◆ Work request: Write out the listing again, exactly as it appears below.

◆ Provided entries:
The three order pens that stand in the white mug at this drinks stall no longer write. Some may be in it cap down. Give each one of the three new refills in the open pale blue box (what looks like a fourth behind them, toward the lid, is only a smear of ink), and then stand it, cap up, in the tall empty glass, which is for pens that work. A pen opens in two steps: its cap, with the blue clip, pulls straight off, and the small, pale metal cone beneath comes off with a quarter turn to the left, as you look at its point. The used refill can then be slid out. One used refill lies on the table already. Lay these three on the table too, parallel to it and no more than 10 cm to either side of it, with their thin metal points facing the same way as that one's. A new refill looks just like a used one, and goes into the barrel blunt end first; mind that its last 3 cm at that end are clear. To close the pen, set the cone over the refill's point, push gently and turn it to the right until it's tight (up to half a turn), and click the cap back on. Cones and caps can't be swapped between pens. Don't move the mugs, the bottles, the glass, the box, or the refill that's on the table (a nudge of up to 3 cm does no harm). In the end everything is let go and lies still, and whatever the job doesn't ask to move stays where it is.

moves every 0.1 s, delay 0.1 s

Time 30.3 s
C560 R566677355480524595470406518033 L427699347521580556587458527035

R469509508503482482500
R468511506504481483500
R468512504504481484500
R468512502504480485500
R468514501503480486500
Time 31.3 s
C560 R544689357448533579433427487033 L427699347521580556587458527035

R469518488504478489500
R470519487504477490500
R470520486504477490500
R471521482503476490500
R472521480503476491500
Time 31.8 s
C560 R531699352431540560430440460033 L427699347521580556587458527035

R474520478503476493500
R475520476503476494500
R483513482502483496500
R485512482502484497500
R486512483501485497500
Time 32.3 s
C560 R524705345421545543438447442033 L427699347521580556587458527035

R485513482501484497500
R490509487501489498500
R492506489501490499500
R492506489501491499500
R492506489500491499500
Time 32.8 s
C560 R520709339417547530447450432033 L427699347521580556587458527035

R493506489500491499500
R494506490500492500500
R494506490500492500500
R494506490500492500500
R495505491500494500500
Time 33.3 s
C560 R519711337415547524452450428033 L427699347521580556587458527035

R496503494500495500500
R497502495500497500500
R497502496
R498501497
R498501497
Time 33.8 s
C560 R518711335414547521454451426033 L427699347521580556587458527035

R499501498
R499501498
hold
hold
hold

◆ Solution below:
The three order pens that stand in the white mug at this drinks stall no longer write. Some may be in it cap down. Give each one of the three new refills in the open pale blue box (what looks like a fourth behind them, toward the lid, is only a smear of ink), and then stand it, cap up, in the tall empty glass, which is for pens that work. A pen opens in two steps: its cap, with the blue clip, pulls straight off, and the small, pale metal cone beneath comes off with a quarter turn to the left, as you look at its point. The used refill can then be slid out. One used refill lies on the table already. Lay these three on the table too, parallel to it and no more than 10 cm to either side of it, with their thin metal points facing the same way as that one's. A new refill looks just like a used one, and goes into the barrel blunt end first; mind that its last 3 cm at that end are clear. To close the pen, set the cone over the refill's point, push gently and turn it to the right until it's tight (up to half a turn), and click the cap back on. Cones and caps can't be swapped between pens. Don't move the mugs, the bottles, the glass, the box, or the refill that's on the table (a nudge of up to 3 cm does no harm). In the end everything is let go and lies still, and whatever the job doesn't ask to move stays where it is.

moves every 0.1 s, delay 0.1 s

Time 30.3 s
C560 R566677355480524595470406518033 L427699347521580556587458527035

R469509508503482482500
R468511506504481483500
R468512504504481484500
R468512502504480485500
R468514501503480486500
Time 31.3 s
C560 R544689357448533579433427487033 L427699347521580556587458527035

R469518488504478489500
R470519487504477490500
R470520486504477490500
R471521482503476490500
R472521480503476491500
Time 31.8 s
C560 R531699352431540560430440460033 L427699347521580556587458527035

R474520478503476493500
R475520476503476494500
R483513482502483496500
R485512482502484497500
R486512483501485497500
Time 32.3 s
C560 R524705345421545543438447442033 L427699347521580556587458527035

R485513482501484497500
R490509487501489498500
R492506489501490499500
R492506489501491499500
R492506489500491499500
Time 32.8 s
C560 R520709339417547530447450432033 L427699347521580556587458527035

R493506489500491499500
R494506490500492500500
R494506490500492500500
R494506490500492500500
R495505491500494500500
Time 33.3 s
C560 R519711337415547524452450428033 L427699347521580556587458527035

R496503494500495500500
R497502495500497500500
R497502496
R498501497
R498501497
Time 33.8 s
C560 R518711335414547521454451426033 L427699347521580556587458527035

R499501498
R499501498
hold
hold
hold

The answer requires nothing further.